Fudo Kestic, a soldier on duty amid the ruins of what had been the Muslim village of Krasulje, told a harrowing tale of leaving his home in Kljuc amid the smoke of houses put to the torch and the cries of women and children left behind, including his mother and 17-year-old sister.
"I could hear a child crying: `Mama, Mama ...' he said. Mr Kestic, 24, said he was one of 149 Bosnian men who escaped from Kljuc, when it fell to the Bosnian Serb army in May 1992, by trading 62 Serb hostages. When the fighters withdrew they left the others behind, hoping they would be respected as civilians.
"We fled up Mount Grmec and all we could hear were the women and children crying and the songs of the drunken Chetniks," Mr Kestic said. "All we could see were our houses burning." He last heard of his family as prisoners in the Serb camp at Manjaca. He does not expect to see them again: "I heard what the Serbs were doing, so I lost hope."
Their fate may be uncovered in the wake of the Bosnian offensive, which has yielded thousands of documents abandoned by Serb forces as well as what may be many mass graves, including one close to Mr Kestic's position. We were not allowed to visit it, as it was too close to the front line, but down the road towards Kljuc, we visited another site in a wood.
The dark mud had been turned over to expose a single shoe and a clothed skeleton. The government is expected to excavate the area, as well as a small field in the village of Prhovo which we were also barred from visiting.
A soldier led journalists to the site in Prhovo, weeping as he described witnessing the massacre of his family. "I watched from the woods as they bulldozed the corpses into the ground in front of our house," said Senad Medanovic, 25. The only thing he has left to remind him of his family is a small medallion with two hearts and the name of his sister, Enesa. The family of her boyfriend saved it for him.
Skulls and other remains have been found as local officials begin inspecting five possible mass graves around Kljuc.
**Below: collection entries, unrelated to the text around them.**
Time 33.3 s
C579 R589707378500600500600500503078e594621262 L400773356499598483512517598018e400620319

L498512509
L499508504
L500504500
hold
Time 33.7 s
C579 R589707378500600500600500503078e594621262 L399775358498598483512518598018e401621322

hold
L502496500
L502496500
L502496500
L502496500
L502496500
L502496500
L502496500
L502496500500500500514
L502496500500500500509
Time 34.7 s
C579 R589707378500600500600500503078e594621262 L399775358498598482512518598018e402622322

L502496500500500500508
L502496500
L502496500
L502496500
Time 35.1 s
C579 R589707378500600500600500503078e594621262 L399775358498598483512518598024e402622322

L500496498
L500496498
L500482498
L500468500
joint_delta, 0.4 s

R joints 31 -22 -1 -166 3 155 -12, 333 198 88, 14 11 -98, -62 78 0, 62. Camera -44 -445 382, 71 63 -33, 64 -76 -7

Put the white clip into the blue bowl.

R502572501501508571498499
Light digging has begun at the one site and a Bosnian government commission is working out a plan to investigate the entire area. Chris Gunness, a UN spokesman in Zagreb, said the local authorities told UN military observers that there were 40 possible mass grave sites in the area. "When we fled it was dusk, everything smelt of smoke," Mr Kestic said. "When we came back, all we could think about was to keep marching forward. We knew the people we were fighting were those who had torched our villages. At each village we reached, everyone had a picture in his mind of what had happened."